私が使っていたM1 Macでは、Apple Silicon向けのバイナリが生成され、それが原因でその後の処理が失敗していました。
この問題を解決するためには、バイナリ生成時に明示的にLinux向けの設定を指定する必要があります。以下のように変更することで、ビルドが正常に進むようになりました。
RUN go build -o main .
この部分を次のように変更します。
RUN CGO_ENABLED=0 GOOS=linux GOARCH=amd64 go build -o main .
2. Vue Devtoolsが使えない
Vueでフロントエンドを作成する際、非常に便利なデバッグツールとしてVue Devtoolsがあります。しかし、docker-compose up --build
を実行してフロントエンドを確認した際に、このツールがうまく動作しませんでした。
原因は、アプリケーションをproduction
モードでビルドしていたことにありました。production
モードでは、アプリケーションの最適化のために、開発ツールやデバッグ情報が無効化されるため、Vue Devtoolsが利用できないのです。
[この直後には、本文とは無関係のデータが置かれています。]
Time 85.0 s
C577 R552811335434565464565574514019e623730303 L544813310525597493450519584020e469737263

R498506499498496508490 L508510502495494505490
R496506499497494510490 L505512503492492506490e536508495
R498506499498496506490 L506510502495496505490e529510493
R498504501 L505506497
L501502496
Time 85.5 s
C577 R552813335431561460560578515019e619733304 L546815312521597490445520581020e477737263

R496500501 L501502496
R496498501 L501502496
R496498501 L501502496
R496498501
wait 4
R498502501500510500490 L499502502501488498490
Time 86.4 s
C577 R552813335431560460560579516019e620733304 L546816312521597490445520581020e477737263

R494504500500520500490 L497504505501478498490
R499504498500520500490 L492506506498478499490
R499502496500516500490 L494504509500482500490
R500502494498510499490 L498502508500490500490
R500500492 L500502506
Dockerfileでは、以下のコマンドでビルドを行っています。
RUN npm run build
この部分を開発モードに変更すれば、Vue Devtoolsを確認できるようになりますが、プロダクションモードの方が適切だと感じたため、このままにしました。開発時はローカルの環境で動かすことにしました。
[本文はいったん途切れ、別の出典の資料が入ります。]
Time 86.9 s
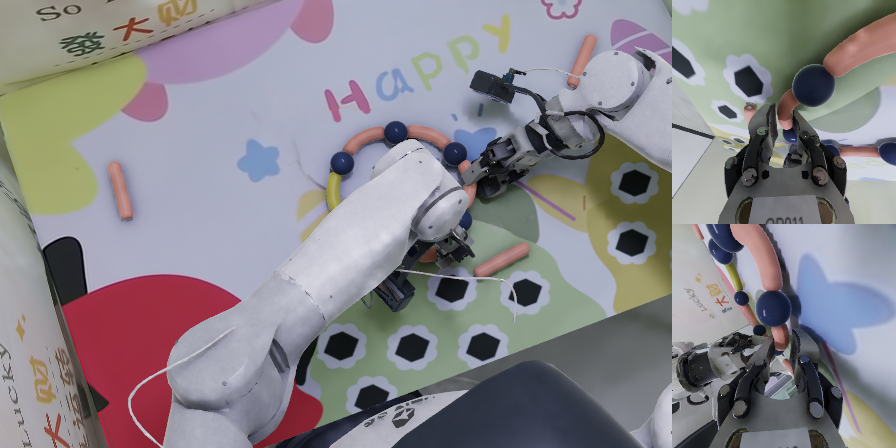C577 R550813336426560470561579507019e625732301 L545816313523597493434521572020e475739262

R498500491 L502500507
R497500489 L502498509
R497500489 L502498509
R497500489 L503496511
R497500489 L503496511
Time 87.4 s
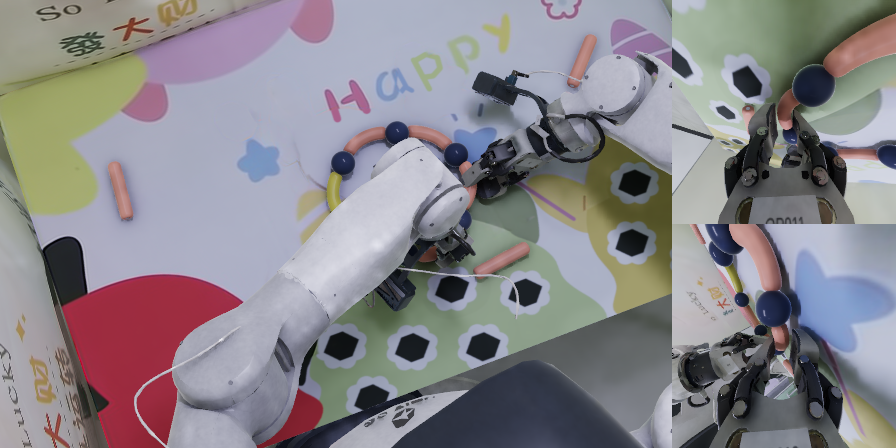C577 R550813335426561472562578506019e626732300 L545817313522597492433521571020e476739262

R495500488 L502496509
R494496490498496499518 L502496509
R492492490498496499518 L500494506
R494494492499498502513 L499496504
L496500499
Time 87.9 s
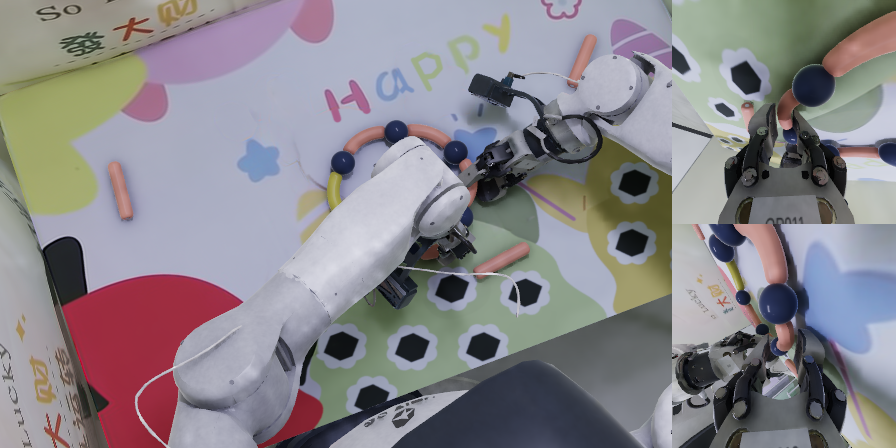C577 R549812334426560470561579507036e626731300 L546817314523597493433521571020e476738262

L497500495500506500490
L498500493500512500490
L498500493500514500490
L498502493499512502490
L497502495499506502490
この時点で知ったのですが、開発時は毎回Dockerを起動してビルドするのではなく、ローカル環境に開発用の設定を整え、その環境でソースコードを動かすのが一般的なようです。
production
モードでもVue Devtoolsを使えるようにする方法はあるようですが、ここでは省略させていただきます。
そして完成
僕の不手際で制作過程でのやり取りが全くないですが、最初に設定したゴール通り、Docker環境で、SPAを作成することができました。ここからは、完成したWebアプリについて、簡単に説明していきます。
レポジトリ構成
まずはレポジトリの構成について説明します。今回は、フロントエンドとバックエンドを一つのレポジトリにまとめたモノレポ形式で作成しました。
フロントエンドは、npm create
コマンドを使用して生成される一般的な構成になっています。これにより、標準的なVue.jsプロジェクトのファイル構成が整えられ、すぐに開発を始められるようになっています。
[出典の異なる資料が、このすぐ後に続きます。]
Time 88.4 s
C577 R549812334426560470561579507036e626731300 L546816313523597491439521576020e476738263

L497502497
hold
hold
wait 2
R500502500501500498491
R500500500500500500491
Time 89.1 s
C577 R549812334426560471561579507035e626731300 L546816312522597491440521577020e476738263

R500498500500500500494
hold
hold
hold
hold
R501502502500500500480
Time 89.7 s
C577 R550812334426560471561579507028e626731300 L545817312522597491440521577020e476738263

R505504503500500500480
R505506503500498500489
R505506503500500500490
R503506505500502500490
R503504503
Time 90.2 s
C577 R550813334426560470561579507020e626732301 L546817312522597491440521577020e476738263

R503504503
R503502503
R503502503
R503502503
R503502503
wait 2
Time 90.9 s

一方、バックエンドはファイル数が少ないため、非常にシンプルな構成になっています。将来的に規模が大きくなった場合、Go standardsに従って、より複雑な構成に拡張していく予定です。
todo-app/
├── backend/ # バックエンドのコード
│ ├── main.go # エントリーポイント
│ ├── handlers/ # APIハンドラー
│ │ └── todo.go # Todoに関するハンドラー
│ ├── models/ # Todoモデル
│ │ └── todo.go # Todoモデル定義
│ ├── database/ # データベース接続関連
│ │ └── db.go # データベース接続処理
│ └── Dockerfile # バックエンドのDockerfile
├── frontend/ # フロントエンドのコード
│ ├── src/ # Vue.jsのソースコード
│ │ ├── components/ # Vueコンポーネント
│ │ ├── views/ # ビュー
│ │ ├── App.vue # アプリケーションのメインコンポーネント
│ │ └── main.js # エントリーポイント
│ ├── public/ # 公開リソース(index.htmlなど)
│ │ └── index.html # アプリケーションのHTMLエントリーポイント
│ ├── nginx.conf # Nginxの設定ファイル
│ ├── package.json # プロジェクトの依存関係とスクリプトを管理するファイル
│ └── Dockerfile # フロントエンドのDockerfile
├── db/ # データベース設定(Docker Compose用)
│ └── init.sql # 初期データのSQLスクリプト
├── docker-compose.yml # Docker Compose設定ファイル
├── go.mod # go.mod
├── go.sum # go.sum
└── README.md # プロジェクトの説明書
Frontendについて
フロントエンドのディレクトリは分けてありますが、実際にコードを追加したのはApp.vue
ファイルのみです。アプリケーションがシンプルだったので、すべてApp.vue
にまとめても問題ないと判断し、そのままにしました。この形だと、全てのコードを一度に選択してコピー&ペーストできるので、ChatGPTへの質問もスムーズに行えました。
CSSに関しては、「この辺をいい感じにして」というざっくりした指示でも、思った通りに仕上げてくれて感動しました。JavaScriptは基本的に理解している程度で、正しい形がわからない部分もあったため、評価は難しいですが、要件に合わせて関数を定義することで最低限の変更で済ませました。もっと全体最適化を意識したコードを出力させていれば、どうなったのか気になります。
Backendについて
Todoアプリを迅速に作ることを目指していたため、バックエンドは簡素な作りになっています。せっかくなので簡単な単体テストくらいは書いておけば良かったと感じています。全体的にコード量が少ないので、まあ仕方がない部分もありますが、database/db.go
の中で接続の確立部分とDB操作部分を分けた方がよかったかもしれません。
また、DB
ディレクトリがinit.sql
しかないのはさみしいので、今後追加していきたいと考えています。
終わりに
記事を書くことには最初は懐疑的でしたが、試してみた結果、アウトプットの効果を実感しました。具体的なメリットとしては以下の3点が挙げられます。
- 学びを言語化することで理解が深まる
- 不完全な理解を改めて調べる機会が生まれる
- 次回はもっと良いものを作ろうというモチベーションが高まる
これらは「アウトプットのメリット」としてよく言われていることですが、実際に自分で体験してみるとその効果が実感できます。今後も定期的に学びをアウトプットするために記事を書こうという気持ちになりました。
タイトルと内容が少しズレてしまいましたが、最後まで読んでいただき、ありがとうございました。